I suppose I could attempt to ask for whatever it is I think would be good, but devs live on the moon, or as much as would be useful, they do. So no. We don’t tell devs anything. We just muck about, finding fragments on GitHub, trying not to get sick that Microsoft owns them now.

So you find gists, you find forked projects, you find python code fragments. The dependencies aren’t circular-misadventures-into-the-fog, you try to remember basic linux stuff because you haven’t had to screw around with any of it for decades and crontab went off to the same Elysium Fields that Trigonometry went off to…

Google Fu. Another worrisome “house of cards” right there too, but lets not look too closely at it, lest it collapse. Or sell our identity to Belorussians.

It doesn’t take much at all.

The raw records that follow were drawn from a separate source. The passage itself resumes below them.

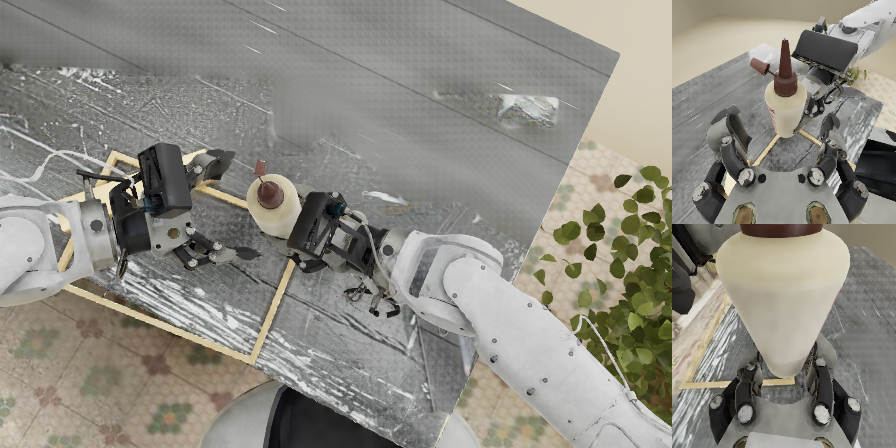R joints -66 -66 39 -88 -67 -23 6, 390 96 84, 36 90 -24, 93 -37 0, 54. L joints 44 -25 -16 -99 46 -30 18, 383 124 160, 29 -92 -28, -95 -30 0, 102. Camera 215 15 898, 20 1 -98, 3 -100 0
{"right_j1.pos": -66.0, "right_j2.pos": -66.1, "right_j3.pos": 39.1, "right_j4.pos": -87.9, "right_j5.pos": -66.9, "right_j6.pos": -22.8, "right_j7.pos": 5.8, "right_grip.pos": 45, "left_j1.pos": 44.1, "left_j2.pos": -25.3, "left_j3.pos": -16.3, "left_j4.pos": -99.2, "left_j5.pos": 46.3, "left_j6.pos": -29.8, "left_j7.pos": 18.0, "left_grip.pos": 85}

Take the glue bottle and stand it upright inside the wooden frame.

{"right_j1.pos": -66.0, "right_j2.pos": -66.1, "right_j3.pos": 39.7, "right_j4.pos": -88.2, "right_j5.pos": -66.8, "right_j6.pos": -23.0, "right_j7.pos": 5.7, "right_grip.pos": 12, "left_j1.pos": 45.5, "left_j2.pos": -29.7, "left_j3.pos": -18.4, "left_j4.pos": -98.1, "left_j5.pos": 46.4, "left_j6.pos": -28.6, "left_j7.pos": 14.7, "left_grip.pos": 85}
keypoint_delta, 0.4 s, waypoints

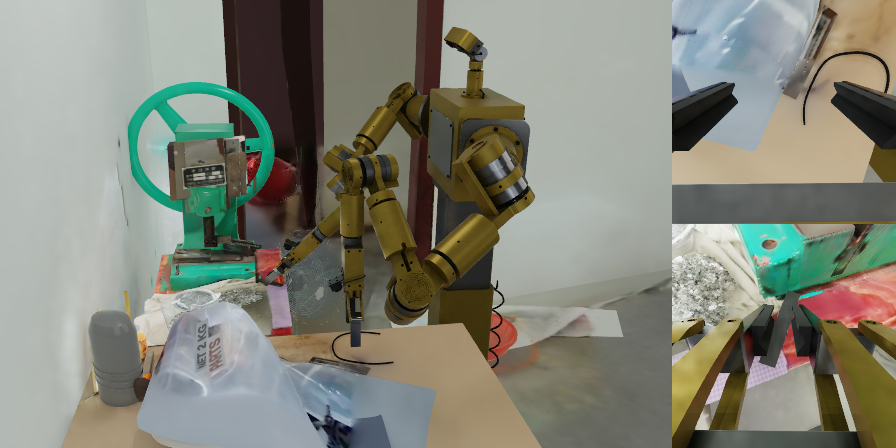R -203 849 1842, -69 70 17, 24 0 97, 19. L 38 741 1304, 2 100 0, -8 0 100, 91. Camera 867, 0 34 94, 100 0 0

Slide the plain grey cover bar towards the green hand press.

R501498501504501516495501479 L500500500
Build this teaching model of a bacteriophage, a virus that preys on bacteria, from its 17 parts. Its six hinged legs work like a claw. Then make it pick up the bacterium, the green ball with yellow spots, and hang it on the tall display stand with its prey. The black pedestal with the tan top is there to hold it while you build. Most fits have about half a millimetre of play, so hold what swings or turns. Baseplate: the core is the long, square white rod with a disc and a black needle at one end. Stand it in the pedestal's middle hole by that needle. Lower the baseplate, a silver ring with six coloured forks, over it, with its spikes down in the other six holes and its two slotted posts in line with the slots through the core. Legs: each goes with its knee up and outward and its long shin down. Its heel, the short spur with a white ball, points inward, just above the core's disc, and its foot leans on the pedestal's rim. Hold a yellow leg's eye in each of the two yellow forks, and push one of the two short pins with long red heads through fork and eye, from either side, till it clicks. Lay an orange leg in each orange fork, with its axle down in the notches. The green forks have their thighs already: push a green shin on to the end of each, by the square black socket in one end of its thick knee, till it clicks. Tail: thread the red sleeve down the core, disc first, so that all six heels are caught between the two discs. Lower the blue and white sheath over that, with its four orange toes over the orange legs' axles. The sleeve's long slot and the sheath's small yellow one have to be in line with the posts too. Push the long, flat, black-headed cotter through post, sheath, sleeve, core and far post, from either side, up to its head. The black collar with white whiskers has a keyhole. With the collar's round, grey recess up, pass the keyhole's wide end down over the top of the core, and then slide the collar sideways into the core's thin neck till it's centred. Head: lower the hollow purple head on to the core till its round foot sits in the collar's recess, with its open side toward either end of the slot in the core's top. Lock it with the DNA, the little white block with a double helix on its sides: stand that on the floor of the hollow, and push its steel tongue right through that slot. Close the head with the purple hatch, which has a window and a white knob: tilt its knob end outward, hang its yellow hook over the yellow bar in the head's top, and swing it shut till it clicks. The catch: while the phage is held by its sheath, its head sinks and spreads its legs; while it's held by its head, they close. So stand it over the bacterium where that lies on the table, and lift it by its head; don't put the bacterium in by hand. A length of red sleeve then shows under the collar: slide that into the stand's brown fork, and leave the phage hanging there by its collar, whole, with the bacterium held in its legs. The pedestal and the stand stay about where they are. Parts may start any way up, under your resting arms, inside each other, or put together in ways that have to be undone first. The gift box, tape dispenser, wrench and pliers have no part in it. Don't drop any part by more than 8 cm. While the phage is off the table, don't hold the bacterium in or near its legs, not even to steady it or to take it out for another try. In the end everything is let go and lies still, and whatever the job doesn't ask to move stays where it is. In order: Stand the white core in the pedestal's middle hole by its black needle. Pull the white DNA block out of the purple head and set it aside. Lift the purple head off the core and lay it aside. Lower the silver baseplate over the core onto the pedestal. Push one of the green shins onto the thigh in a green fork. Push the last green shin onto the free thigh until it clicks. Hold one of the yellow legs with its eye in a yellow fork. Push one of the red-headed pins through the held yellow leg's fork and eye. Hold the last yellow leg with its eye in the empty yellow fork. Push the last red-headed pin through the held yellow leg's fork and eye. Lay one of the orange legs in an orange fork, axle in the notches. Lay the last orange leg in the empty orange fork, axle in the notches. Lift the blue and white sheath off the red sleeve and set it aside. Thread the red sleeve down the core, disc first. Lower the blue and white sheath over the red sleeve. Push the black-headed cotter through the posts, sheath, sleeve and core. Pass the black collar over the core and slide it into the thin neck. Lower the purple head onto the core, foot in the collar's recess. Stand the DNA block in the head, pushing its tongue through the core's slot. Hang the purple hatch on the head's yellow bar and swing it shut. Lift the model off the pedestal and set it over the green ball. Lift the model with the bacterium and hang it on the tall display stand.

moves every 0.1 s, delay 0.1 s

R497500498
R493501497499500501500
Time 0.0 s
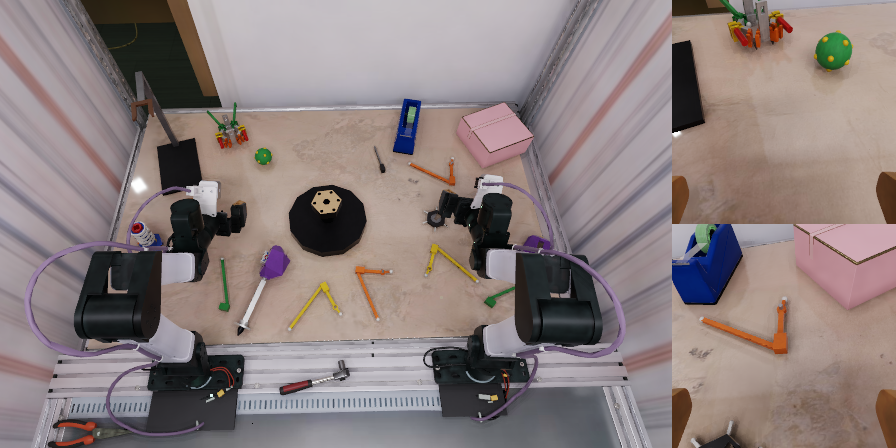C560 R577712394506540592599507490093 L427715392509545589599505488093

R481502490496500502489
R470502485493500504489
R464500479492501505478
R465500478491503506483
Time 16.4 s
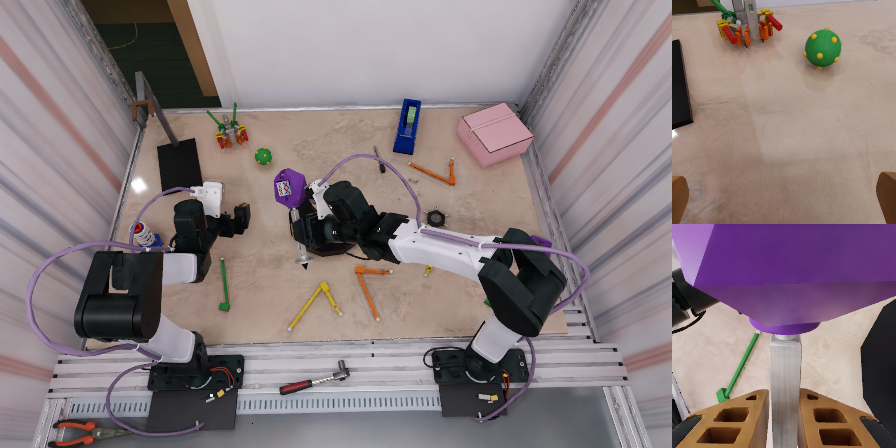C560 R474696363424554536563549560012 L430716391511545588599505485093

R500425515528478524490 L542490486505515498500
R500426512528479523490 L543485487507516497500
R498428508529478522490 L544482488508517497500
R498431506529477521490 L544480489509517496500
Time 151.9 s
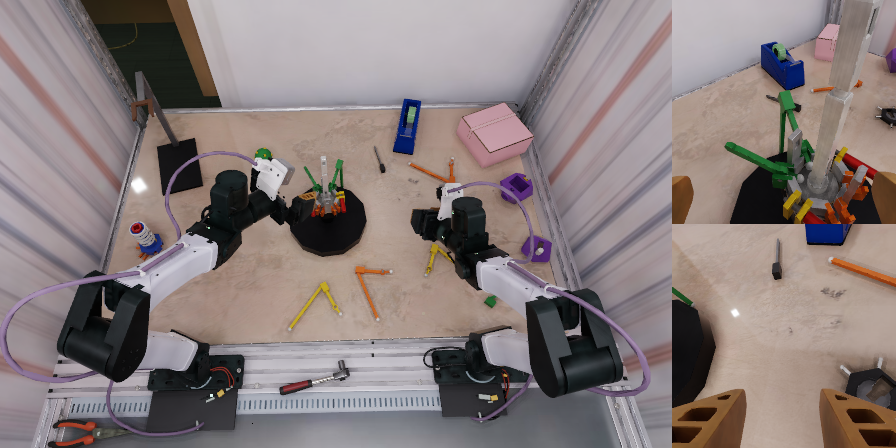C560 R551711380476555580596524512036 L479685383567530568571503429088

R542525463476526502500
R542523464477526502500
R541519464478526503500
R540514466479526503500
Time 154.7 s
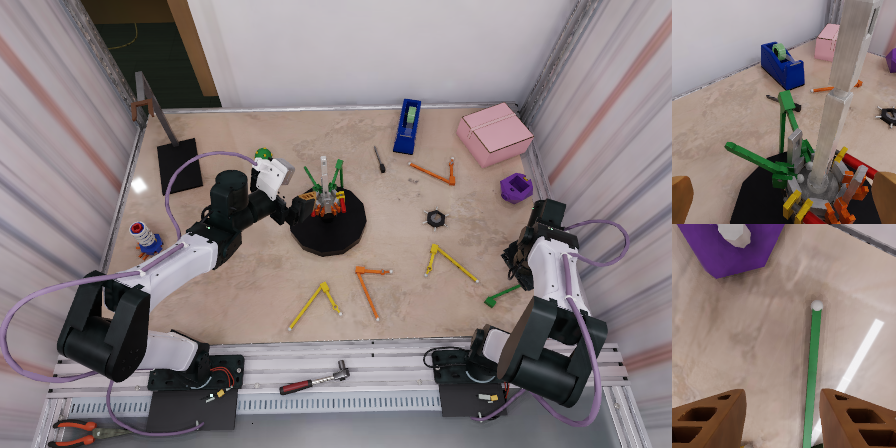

Fragile houses of cards built on other fragile houses of cards. People mobbing on top, like hapless Eloi sitting down at the picnic tables and never having a single bright shiny thought in their pretty little heads because food is always right there, on the table, same time every day. Meanwhile, underneath, the Morlocks are banging on pipes, and every once in a while grabbing an Eloi for a snack.

That’s the Internet. Humanity on top of the Internet. The rot in Layer 8.

And all you really do is shrug. You hope for a better world. Every once in a really long while you stumble blindly over something truly elegant. It’s like tripping over Rivendell and spotting an Elf walking along a curated beautiful path of perfectly carved scrollwork.

And it’s only momentary. The pile of constantly shifting wreckage we call the modern world continues to shudder and throb. It all works, and you marvel that these people manage to continue to live in all of this… wreckage.